看来,今日是天要亡他。只可惜,最后也还能好好的放手大干一场,在这个地方,属实太过憋屈。
不甘心,真的不甘心啊。
一时间,许多画面从陈向的脑海里走马灯似的闪过去,哗啦啦的,他来不及抓住哪怕其中一个。很快,心底里就只剩下了一个念头。
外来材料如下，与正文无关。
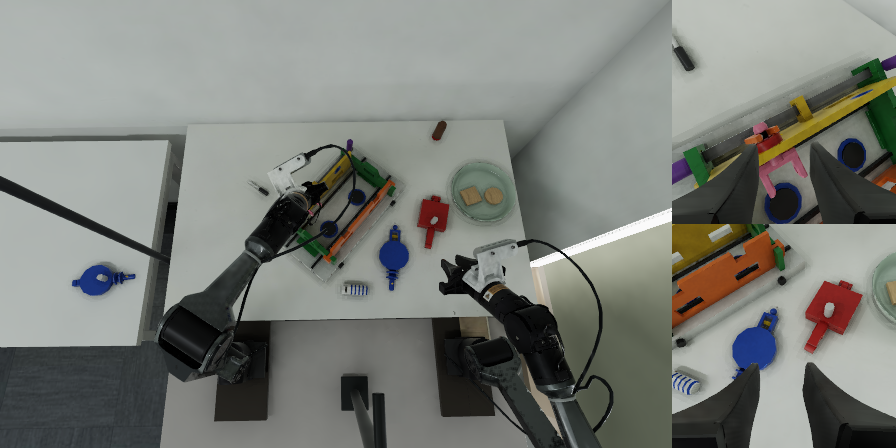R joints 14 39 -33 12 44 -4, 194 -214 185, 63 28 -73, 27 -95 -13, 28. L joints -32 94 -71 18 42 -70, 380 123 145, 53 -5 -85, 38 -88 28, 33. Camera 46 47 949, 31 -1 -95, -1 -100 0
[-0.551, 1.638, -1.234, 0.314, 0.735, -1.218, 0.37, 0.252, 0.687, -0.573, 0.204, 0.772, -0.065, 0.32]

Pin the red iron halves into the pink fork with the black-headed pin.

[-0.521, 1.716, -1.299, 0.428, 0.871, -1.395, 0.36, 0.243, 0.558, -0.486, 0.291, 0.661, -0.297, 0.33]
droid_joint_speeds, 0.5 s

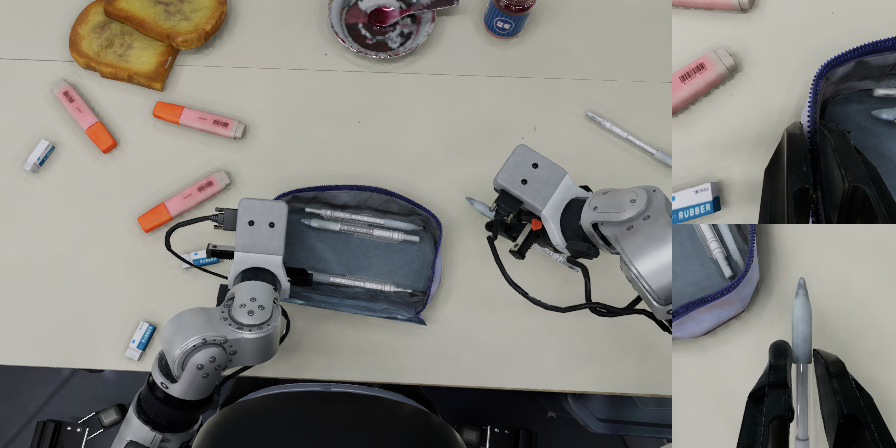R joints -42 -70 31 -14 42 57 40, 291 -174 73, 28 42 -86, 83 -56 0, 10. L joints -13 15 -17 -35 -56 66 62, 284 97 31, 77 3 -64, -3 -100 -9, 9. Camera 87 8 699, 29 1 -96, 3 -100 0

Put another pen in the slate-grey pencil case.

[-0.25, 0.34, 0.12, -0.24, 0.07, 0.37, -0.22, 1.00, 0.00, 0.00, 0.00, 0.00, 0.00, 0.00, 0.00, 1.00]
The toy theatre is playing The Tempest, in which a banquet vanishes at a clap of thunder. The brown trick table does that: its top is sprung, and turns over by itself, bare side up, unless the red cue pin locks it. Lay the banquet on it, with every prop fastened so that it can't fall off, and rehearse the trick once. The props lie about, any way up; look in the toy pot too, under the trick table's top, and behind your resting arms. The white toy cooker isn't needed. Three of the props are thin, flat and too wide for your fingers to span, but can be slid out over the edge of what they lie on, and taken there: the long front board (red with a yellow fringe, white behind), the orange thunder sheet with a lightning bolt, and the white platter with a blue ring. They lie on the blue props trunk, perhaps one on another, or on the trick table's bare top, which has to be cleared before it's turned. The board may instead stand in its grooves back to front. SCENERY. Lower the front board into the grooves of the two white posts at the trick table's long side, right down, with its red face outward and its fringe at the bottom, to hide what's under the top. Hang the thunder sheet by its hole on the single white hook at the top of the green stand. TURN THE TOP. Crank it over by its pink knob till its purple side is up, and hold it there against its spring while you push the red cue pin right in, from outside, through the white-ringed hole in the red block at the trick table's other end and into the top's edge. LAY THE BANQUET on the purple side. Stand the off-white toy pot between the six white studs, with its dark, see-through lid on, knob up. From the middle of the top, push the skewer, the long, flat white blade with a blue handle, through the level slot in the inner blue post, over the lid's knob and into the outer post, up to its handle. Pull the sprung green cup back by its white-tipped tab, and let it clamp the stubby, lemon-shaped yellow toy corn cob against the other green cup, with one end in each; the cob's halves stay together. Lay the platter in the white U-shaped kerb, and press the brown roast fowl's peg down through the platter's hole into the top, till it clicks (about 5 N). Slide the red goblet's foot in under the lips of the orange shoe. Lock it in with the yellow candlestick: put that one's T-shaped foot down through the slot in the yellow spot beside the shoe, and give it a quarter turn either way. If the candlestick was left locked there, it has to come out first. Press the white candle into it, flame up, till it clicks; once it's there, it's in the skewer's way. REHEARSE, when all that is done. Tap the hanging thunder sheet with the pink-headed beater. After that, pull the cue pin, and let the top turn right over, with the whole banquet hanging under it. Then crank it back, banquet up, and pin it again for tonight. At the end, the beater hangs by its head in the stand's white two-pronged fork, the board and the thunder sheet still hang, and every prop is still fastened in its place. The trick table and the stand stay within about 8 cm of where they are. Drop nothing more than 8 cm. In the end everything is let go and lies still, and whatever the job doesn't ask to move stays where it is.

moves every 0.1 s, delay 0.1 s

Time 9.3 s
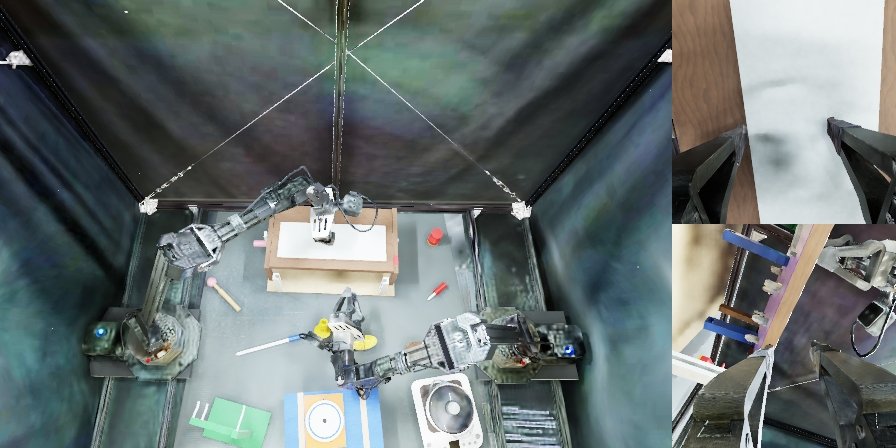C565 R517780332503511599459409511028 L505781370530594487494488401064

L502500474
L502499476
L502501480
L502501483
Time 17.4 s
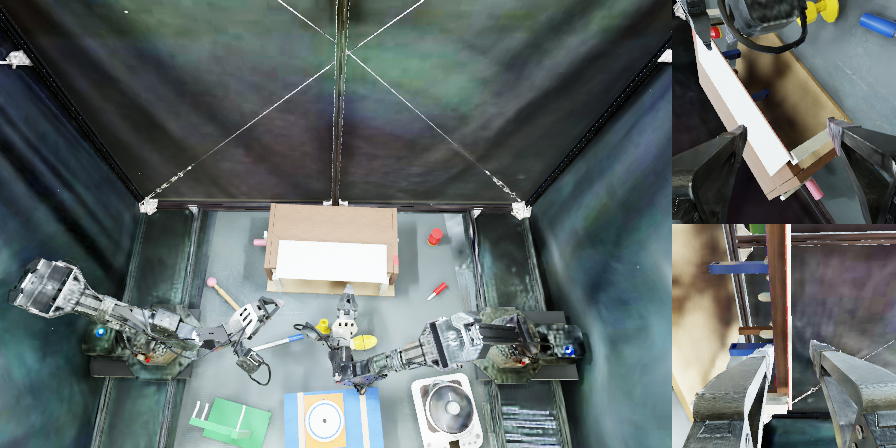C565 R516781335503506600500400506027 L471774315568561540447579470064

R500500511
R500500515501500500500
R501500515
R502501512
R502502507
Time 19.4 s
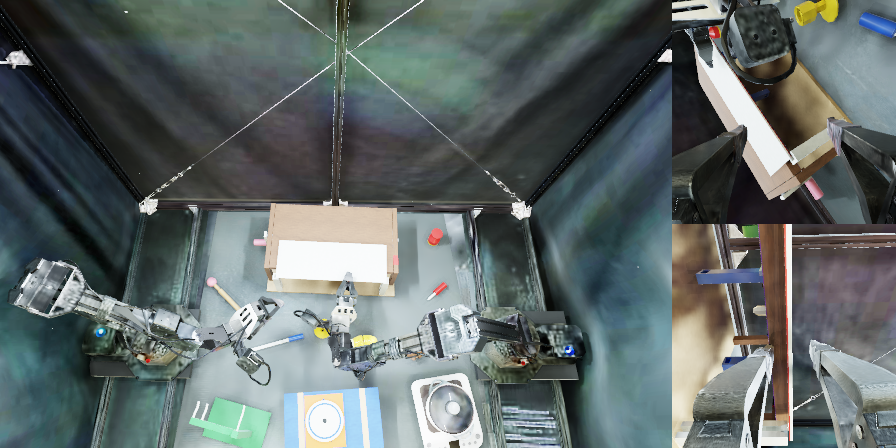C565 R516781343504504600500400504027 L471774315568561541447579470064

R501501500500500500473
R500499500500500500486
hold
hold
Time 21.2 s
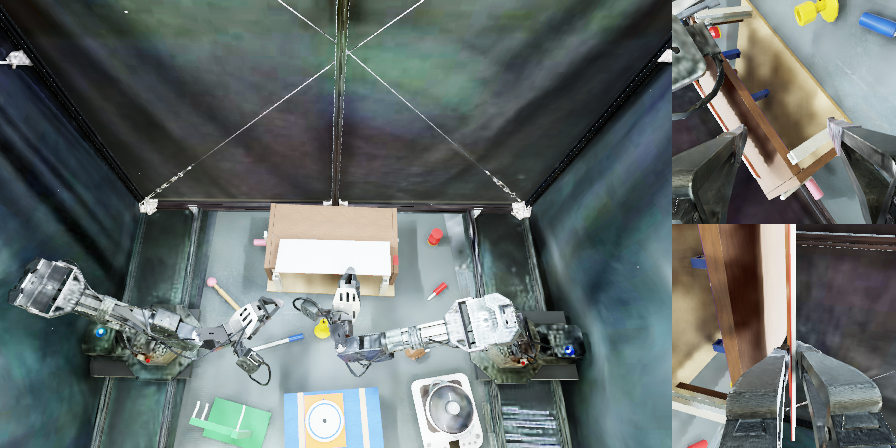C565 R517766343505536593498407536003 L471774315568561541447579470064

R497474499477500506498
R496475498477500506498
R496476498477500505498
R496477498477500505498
明明还有更大的反贼,可是现在那大反贼却仍在这宫中潇洒自在,不像他现在如同丧家之犬一般,任人宰割。
于是,陈向忽然猛的瞪大了眼睛,就想逞个口舌之快,抬头望着段景蘅,冷笑了一声,凶狠道:“我说良禽择木而栖,良臣择主而事。段世子,那倘若,就连这个主自己也想偷天换日,又当作何解释?”
段景蘅眼神冰冷地瞧着他:“你这话是什么意思?”
陈向见目的达到,自然不会给他解释得过于透彻,只是心情大好地朗声笑了笑:“有些东西就摆在眼前,往往有很多人看不穿。表面是这样的人,不一定骨子里就是这个样子。段世子,你不是一向聪明有手段吗?这话,你自己好好想想吧。想得出来,那是你的造化,若是想不出来,那说明……”
说到这里,他突然停了下来。
段景蘅看不惯他这种故弄玄虚的做派,但是又不得不在意他说的这番话,因为他隐隐觉得,这里头还藏着什么他没有窥破的真相。而且这个真相,一定干系重大。
“说明什么?”
见他追问,陈向又是冷笑一声,露出一个又是笑又是哭的表情,眼睛里迸发出近乎于疯狂的光芒,继而又恶狠狠地道:“说明这大豫朝,气数已尽!这片土地,终将改朝换代,易主!”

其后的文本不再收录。